Memories are durable notes that Dexter saves about your factory, your preferences, and prior work so that future conversations have context. Over time this creates a structured record of the operational knowledge that traditionally lives only in your most experienced team members’ heads: process rules, naming conventions, data quirks, KPI targets, shift patterns, and decision logic.
How Memories Work
Dexter builds two layers of memory:
- Workspace memories — per-factory, writable by Dexter. These accumulate what Dexter learns about your specific operation: your process rules, terminology, corrections you’ve given, conversion factors, team roles, how your data exports are structured. Each memory is organized by type (user context, operational knowledge, directives, reference definitions) and carries a date stamp so Dexter can keep entries current.
- Organization memories — read-only, shared across everyone in your organization. Curated by tenant administrators, these carry knowledge that applies organization-wide rather than to one factory.
What Gets Saved
Dexter writes memories automatically when you give it corrections, rules, or operational context — it doesn’t wait for you to say “remember this.” You can also tell Dexter explicitly to remember something: “Remember this for all future conversations: Code 7 means scrap.”
Dexter curates its memories actively — updating existing entries rather than creating duplicates, pruning outdated information, and resolving contradictions by asking you before overwriting.
Viewing and Managing Memories
- Open the Memories section in the left sidebar to see everything Dexter remembers about your factory.
- Ask Dexter what it knows: “What do you know about our weekend operations?”
- Ask Dexter to forget a specific entry: “Forget what you know about the old shift schedule.”
- Import memories — use the Import memories from .prdxm button to load a knowledge file (useful when setting up a new factory or sharing operational context between teams).
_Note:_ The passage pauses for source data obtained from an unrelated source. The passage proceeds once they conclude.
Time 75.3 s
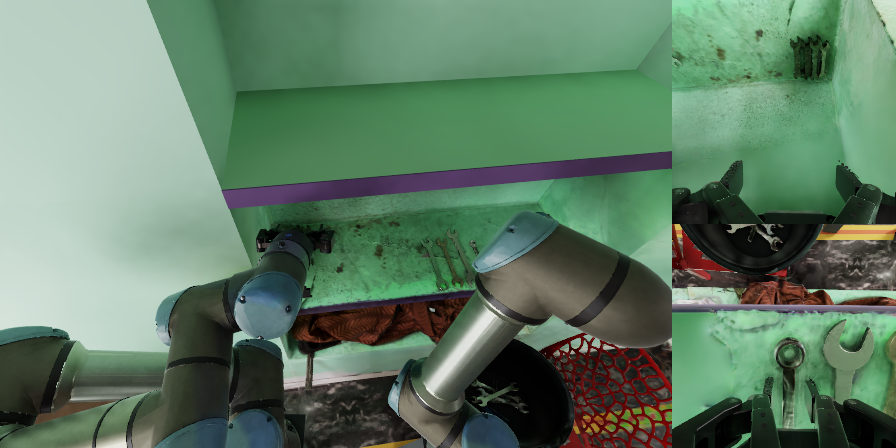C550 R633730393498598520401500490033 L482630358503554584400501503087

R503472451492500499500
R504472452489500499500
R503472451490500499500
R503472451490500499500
- Export memories — export your factory’s knowledge base as a
.prdxm file to share with teammates or transfer to another factory. See Export & Import: .prdx vs .prdxm for details.
Dexter reads its memory index at the start of every conversation to orient itself, so knowledge taught in one conversation carries forward into all future conversations.
You don’t have to explicitly say “remember this” — Dexter saves memories automatically when you provide corrections, rules, or operational context. But you can always be explicit if you want to make sure something sticks.